Sozialarbeit, Kitas, Vermögenssteuer
Zudem wird die Linke allein auch nichts aus ihrem "Auftaktprogramm für ein zukunftsfestes Sachsen-Anhalt" umsetzen können. So will sie 750 zusätzliche Stellen für die Schulsozialarbeit schaffen. In Kitas soll es ein kostenloses Mittagessen geben. Außerdem sollen Feuerwehren finanziell besser ausgestattet werden. Alles Themen, bei denen sich die CDU grundsätzlich gesprächsbereit zeigen könnte.
Das gilt allerdings nicht für alle Punkte aus dem Auftaktprogramm. So fordert die Linke darin auch, dass sich Sachsen-Anhalt im Bundesrat für die Wiedereinführung der Vermögenssteuer einsetzt. Die CDU ist bislang strikt dagegen.

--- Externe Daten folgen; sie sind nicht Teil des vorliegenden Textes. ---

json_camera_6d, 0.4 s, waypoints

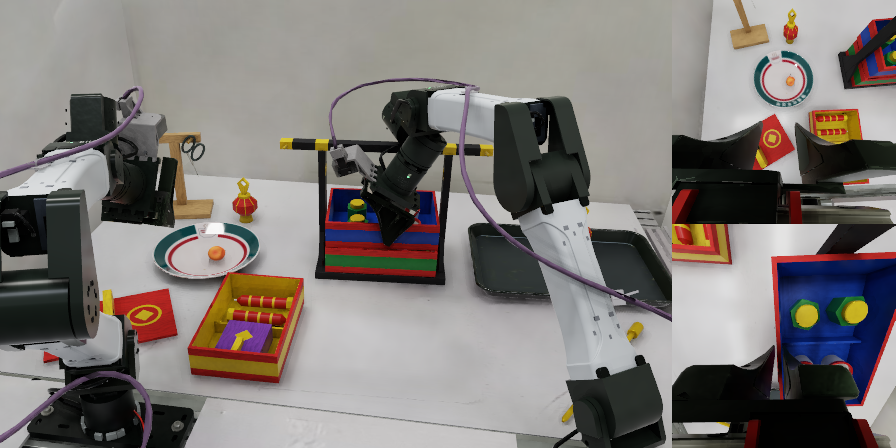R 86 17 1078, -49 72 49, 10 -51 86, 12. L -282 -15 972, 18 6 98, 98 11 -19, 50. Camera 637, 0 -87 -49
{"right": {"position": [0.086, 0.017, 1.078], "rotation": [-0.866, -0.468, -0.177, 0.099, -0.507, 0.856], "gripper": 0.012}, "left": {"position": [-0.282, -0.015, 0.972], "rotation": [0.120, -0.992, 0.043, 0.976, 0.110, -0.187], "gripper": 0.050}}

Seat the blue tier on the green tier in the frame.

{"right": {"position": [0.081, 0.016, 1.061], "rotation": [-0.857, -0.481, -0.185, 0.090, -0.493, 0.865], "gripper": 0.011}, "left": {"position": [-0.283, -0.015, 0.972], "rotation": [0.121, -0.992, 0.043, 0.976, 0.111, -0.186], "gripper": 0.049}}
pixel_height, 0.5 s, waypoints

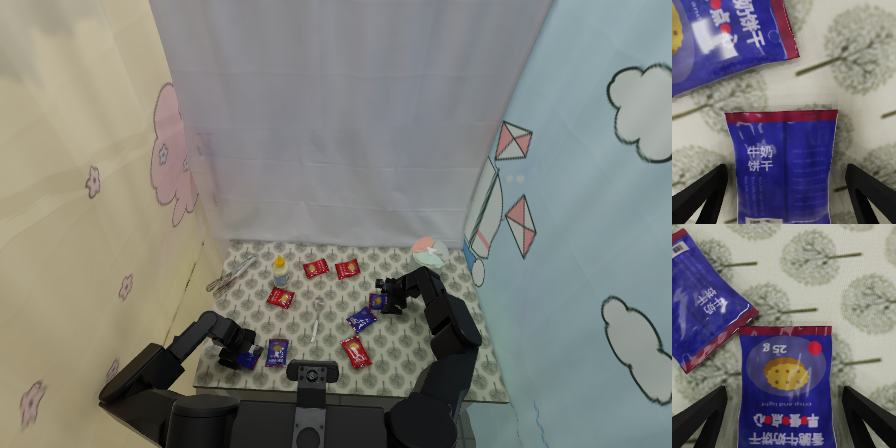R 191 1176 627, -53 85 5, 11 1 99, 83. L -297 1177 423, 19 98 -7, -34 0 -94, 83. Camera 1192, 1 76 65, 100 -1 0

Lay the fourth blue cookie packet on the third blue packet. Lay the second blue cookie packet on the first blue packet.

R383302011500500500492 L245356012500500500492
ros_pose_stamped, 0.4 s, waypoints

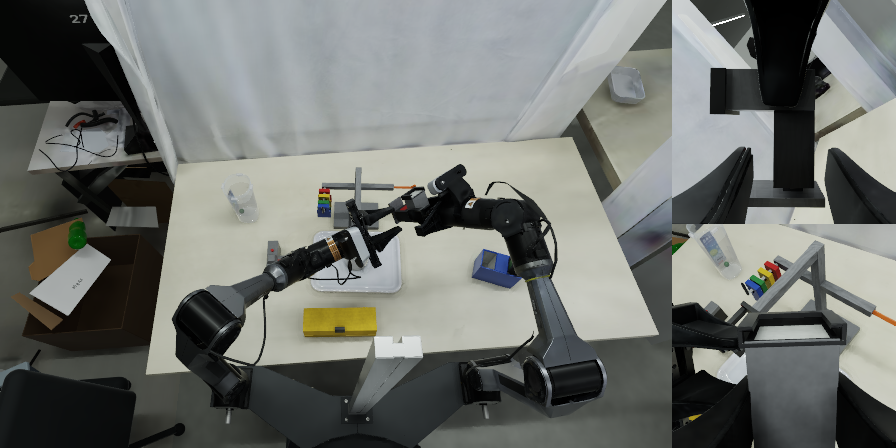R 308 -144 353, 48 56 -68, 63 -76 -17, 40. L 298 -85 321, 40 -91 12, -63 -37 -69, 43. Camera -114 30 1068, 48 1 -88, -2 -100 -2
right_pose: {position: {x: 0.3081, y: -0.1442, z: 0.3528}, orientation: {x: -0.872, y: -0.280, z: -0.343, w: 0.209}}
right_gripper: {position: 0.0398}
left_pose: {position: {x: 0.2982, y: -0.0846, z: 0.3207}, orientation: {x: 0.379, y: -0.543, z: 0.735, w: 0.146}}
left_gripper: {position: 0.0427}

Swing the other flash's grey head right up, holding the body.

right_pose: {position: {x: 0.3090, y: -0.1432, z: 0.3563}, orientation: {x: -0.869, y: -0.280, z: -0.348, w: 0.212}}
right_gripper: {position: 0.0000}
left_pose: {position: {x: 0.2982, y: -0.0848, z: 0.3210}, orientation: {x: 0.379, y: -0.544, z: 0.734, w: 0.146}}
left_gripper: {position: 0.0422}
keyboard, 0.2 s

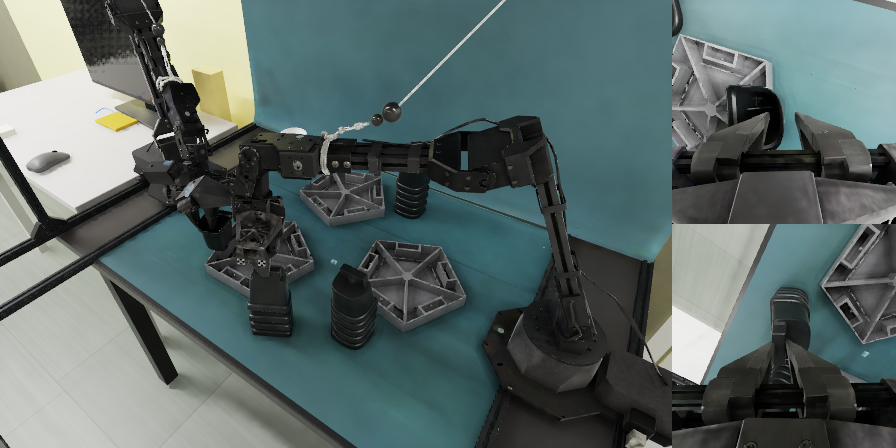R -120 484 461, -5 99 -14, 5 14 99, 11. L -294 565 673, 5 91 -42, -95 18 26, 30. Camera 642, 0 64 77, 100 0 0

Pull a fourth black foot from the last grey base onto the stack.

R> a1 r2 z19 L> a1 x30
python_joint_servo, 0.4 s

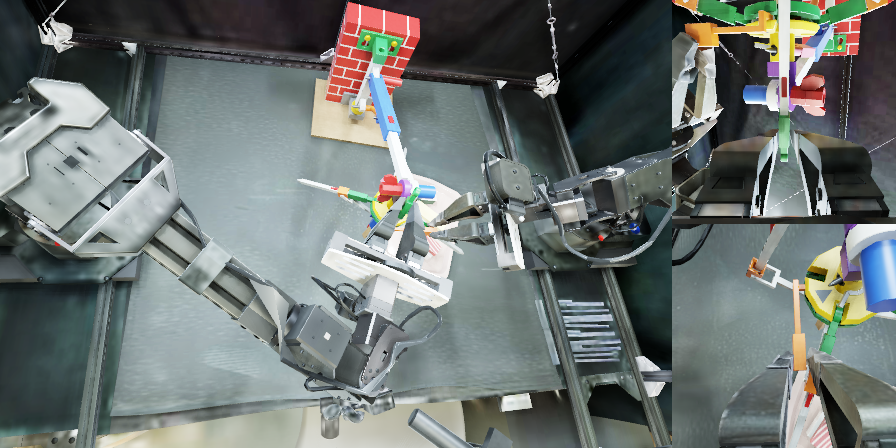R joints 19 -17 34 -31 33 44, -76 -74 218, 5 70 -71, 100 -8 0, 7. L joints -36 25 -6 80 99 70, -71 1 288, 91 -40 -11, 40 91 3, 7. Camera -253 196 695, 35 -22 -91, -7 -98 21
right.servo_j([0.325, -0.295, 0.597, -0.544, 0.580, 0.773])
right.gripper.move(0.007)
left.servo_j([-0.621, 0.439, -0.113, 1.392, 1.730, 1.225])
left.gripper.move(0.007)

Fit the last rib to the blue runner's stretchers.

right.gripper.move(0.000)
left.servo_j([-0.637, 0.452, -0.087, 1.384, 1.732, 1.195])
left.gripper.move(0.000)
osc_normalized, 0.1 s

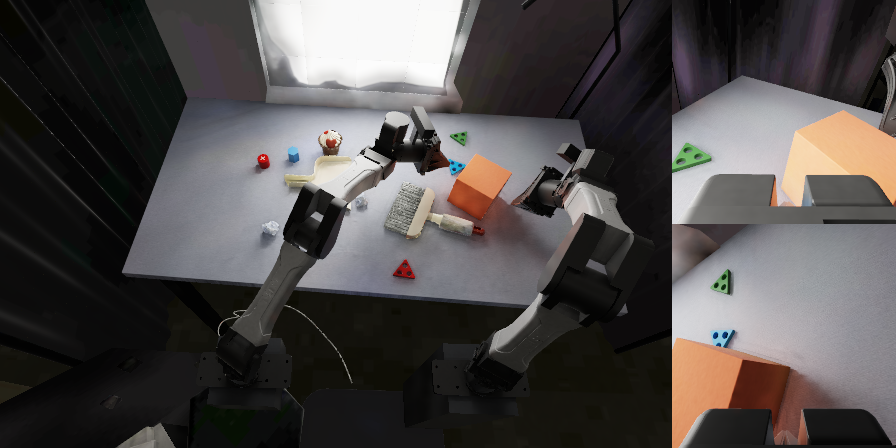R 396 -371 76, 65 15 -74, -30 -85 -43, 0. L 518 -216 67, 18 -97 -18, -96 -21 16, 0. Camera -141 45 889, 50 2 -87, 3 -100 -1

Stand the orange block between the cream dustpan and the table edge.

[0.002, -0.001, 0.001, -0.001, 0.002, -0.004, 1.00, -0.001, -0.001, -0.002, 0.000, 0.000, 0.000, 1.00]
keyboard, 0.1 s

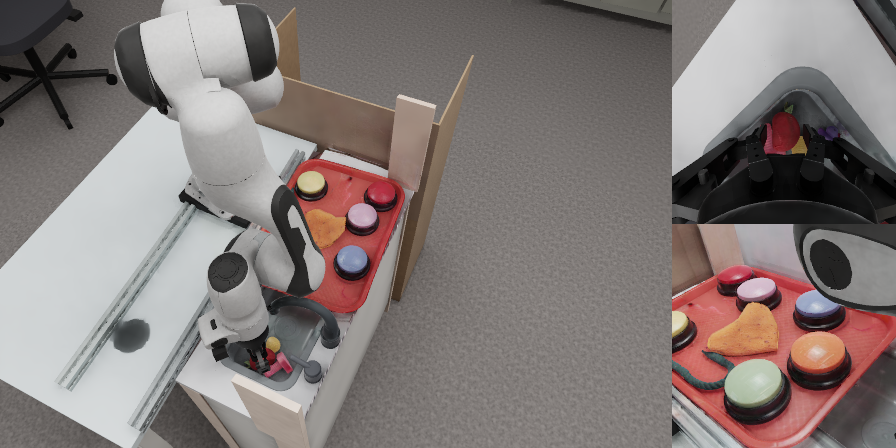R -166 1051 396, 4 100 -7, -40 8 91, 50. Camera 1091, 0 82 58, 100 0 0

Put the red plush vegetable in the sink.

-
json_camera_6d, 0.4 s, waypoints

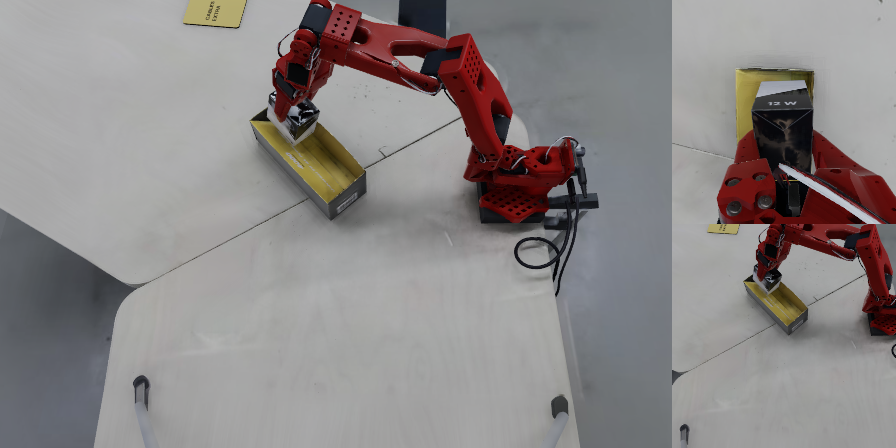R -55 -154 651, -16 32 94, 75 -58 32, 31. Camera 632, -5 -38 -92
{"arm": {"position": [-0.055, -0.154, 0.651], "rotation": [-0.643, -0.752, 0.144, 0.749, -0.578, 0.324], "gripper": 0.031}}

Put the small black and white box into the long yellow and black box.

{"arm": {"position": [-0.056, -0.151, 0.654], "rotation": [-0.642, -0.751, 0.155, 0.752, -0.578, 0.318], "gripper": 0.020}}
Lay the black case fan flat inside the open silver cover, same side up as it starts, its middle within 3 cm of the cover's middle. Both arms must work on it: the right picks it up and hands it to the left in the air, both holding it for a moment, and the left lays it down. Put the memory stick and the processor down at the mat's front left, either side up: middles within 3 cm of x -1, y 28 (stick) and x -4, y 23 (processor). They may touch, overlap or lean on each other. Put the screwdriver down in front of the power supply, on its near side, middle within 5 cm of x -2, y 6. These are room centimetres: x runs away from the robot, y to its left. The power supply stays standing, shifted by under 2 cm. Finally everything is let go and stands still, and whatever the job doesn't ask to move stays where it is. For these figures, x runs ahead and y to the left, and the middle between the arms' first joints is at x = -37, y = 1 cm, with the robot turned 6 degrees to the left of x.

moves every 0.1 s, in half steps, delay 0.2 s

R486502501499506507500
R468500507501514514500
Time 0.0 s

Niederlage wäre auch Dämpfer für Bundespartei
Und auch die Idee eines "Zukunftsfonds" für die Wirtschaft dürfte es schwer haben - zumindest in der Weise, wie ihn sich die Linke vorstellt. In dem Papier steht dazu unter anderem: "Anders als bei einer Subvention verschenkt das Land sein Kapital nicht, sondern sichert es ab, indem es sich an Unternehmen beteiligt." Bedeutet: Das Land bürgt für Kredite und bekommt dafür Unternehmensanteile. Derartige Staatsbeteiligungen lehnt die CDU aber eher ab.
"Wir sind der Pol der Hoffnung", heißt es in dem Auftaktprogramm. Die Hoffnung der Linken dürfte sich aktuell vor allem darauf konzentrieren, mit einem eigenen, starken Ergebnis eine absolute Mehrheit für die AfD zu verhindern. Sollte ihr das nicht gelingen, wäre es nicht nur eine Niederlage für die Linke in Sachsen-Anhalt. Es wäre auch ein herber Dämpfer für die Bundespartei.